Evil Attraction has asked for the wisdom of the Perl Monks concerning the following question:

Ok. Some of you might point out that Perl isn't the right choice if you're looking for some hefty performance in your applications, but I still want to solve this problem in Perl, and in the best possible way. Please excuse my English, as it's not my primary language.

First of all, let me tell you about my old way of doing things in my database-powered applications. Let's imagine we're having a Group class and a Person class. The Group class should have a method, get_members(), which should return a list of Person objects;

Person.pm

package Group;
use strict;
use warnings;

use Person;

sub new {
    my $proto = shift;
    my $class = ref( $proto ) || $proto;

    my $self = {
        'group_id' =>  0,
        'name'     => '',

        '_members' => [],
    };
    bless( $self, $class );

    return $self;
}

sub get_members {
    my $self = shift;

    my $members = $dbh->selectcol_arrayref('SELECT person_id FROM grou
+p_member WHERE group_id = ' . $self->id());
    foreach my $person_id ( @{$members} ) {
        push( @members, Person->new($person_id) );
    }

    return \@members;
}

1;
[download]

The code above is quite truncated, but I'll bet you get the idea of how things are working.

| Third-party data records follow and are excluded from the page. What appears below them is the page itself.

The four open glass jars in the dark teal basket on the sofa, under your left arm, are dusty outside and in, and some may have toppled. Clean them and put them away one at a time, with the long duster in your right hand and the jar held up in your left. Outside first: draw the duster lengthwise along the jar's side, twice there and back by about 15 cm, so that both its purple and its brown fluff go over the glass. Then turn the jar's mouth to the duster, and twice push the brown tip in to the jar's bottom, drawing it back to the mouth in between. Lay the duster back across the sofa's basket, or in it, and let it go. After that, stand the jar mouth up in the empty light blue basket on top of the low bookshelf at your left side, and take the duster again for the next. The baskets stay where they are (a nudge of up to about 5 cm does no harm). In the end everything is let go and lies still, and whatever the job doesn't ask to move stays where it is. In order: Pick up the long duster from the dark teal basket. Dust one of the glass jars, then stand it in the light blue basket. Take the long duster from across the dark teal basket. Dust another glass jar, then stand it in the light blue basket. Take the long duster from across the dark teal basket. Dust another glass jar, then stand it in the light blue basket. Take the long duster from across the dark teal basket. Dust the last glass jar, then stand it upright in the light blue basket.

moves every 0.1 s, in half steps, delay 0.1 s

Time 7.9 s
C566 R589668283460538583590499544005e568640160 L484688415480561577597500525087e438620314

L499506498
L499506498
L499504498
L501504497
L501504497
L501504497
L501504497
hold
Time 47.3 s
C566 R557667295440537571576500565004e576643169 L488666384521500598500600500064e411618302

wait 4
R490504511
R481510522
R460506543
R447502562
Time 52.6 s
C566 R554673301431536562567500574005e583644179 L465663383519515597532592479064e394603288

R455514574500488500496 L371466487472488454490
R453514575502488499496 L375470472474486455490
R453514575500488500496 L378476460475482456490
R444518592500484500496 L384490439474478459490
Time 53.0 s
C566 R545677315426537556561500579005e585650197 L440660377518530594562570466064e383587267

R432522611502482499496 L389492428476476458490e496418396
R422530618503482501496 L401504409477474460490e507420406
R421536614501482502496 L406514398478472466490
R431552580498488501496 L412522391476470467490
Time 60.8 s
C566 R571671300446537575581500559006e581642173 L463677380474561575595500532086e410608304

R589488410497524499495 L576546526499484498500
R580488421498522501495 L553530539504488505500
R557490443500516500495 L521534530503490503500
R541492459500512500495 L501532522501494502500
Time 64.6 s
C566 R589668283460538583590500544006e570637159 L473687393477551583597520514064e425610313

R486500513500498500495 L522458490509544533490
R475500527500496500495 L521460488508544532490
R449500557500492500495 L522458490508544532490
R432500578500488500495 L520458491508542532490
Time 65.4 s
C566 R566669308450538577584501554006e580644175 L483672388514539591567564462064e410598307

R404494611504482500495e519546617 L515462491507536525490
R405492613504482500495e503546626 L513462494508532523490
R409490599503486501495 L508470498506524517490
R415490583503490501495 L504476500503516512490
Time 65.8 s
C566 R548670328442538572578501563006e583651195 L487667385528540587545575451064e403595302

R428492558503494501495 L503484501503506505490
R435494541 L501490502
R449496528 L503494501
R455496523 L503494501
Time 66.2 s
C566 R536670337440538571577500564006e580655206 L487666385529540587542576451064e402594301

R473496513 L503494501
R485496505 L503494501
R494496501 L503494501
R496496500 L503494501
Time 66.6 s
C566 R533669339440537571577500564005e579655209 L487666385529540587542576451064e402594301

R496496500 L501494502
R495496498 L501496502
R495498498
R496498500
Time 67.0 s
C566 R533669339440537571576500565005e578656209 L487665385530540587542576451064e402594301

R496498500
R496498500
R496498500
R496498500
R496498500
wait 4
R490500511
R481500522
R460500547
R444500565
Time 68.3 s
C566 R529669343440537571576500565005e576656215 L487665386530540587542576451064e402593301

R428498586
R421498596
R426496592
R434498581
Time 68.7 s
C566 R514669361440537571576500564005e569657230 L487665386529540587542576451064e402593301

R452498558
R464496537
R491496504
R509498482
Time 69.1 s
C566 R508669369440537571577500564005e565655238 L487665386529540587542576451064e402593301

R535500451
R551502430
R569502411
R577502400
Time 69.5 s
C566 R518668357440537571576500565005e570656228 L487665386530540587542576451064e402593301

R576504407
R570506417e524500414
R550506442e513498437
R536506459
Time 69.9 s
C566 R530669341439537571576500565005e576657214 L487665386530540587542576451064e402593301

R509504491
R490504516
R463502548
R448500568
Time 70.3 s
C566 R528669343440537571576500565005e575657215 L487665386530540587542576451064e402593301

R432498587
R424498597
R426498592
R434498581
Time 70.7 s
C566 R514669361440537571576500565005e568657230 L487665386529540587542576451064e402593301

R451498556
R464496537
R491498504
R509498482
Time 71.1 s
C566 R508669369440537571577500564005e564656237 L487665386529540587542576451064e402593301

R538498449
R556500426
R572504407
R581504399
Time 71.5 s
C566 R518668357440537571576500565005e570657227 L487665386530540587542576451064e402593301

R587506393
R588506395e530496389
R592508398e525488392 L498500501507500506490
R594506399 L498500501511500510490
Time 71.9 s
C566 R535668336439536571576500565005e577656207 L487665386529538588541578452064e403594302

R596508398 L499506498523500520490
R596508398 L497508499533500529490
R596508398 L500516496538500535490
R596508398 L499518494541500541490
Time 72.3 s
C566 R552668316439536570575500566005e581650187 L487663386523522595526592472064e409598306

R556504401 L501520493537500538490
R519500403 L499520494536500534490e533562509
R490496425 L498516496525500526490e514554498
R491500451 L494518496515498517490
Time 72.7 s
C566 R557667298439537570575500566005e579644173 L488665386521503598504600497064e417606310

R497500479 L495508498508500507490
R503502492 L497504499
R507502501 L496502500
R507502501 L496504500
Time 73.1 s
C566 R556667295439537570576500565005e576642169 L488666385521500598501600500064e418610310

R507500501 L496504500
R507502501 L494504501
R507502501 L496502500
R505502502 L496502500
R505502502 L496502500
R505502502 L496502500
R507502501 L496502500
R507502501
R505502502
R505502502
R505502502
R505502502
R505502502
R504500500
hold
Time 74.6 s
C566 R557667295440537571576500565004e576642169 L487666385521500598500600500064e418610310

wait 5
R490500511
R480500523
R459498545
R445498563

The problem, however, is that a call to Person->new() generates a new SQL query (which reads in information about the wanted person record), and generally some extra "class overhead". After some though, I came up with the following solution:

Person.pm

package Person;
use strict;
use warnings;

use _Person;

sub read {
    my $self = shift;
    my $id   = shift || [];

    return [] unless ( $id );

    my @objects = ();

    my $stRead = $dbh->prepare('SELECT person_id, firstname, lastname 
+FROM person WHERE person_id IN (' . join(', ', @{$id}) . ')');
    $stRead->execute();
    while ( my ($person_id, $firstname, $lastname) = $stRead->fetchrow
+() ) {
        my $Person = _Person->new(person_id => $person_id,
                                  firstname => $firstname,
                                  lastname  => $lastname);
        push( @objects, $Person );
    }
    $stRead->finish();

    return ( wantarray ) ? @objects : pop( @objects );
}

1;
[download]

_Person.pm

package _Person;
use strict;
use warnings;

sub new {
    my $proto = shift;
    my $class = ref( $proto ) || $proto;

    my $self = {
        'person_id' =>  0,
        'firstname' => '',
        'lastname'  => '',
    };

    $self->_init( @_ );

    return $self;
}

sub _init {
    my $self = shift;
    my %args = @_;

    return unless ( %args );

    $self->person_id( $args{'person_id'} );
    $self->firstname( $args{'firstname'} );
    $self->lastname( $args{'lastname'} );
}

sub person_id {
    my $self = shift;
    my $data = shift;

    $self->{'person_id'} = $data if ( defined $data );

    return ( defined $self->{'person_id'} && $self->{'person_id'} =~ m
+,^\d+$, ) ? $self->{'person_id'} : 0;
}

sub firstname {
    # Same as person_id(), except the obvious
}

sub lastname {
    # Same as person_id() and firstname(), except the obvious
}

1;
[download]

Now, Group.pm's get_members() method would look something like this:

sub get_members {
    my $self = shift;

    my $members = $dbh->selectcol_arrayref('SELECT person_id FROM grou
+p_member WHERE group_id = ' . $self->id());

    return Person->read( $members );
}
[download]

This way, generating many Person objects requires only one call to the database.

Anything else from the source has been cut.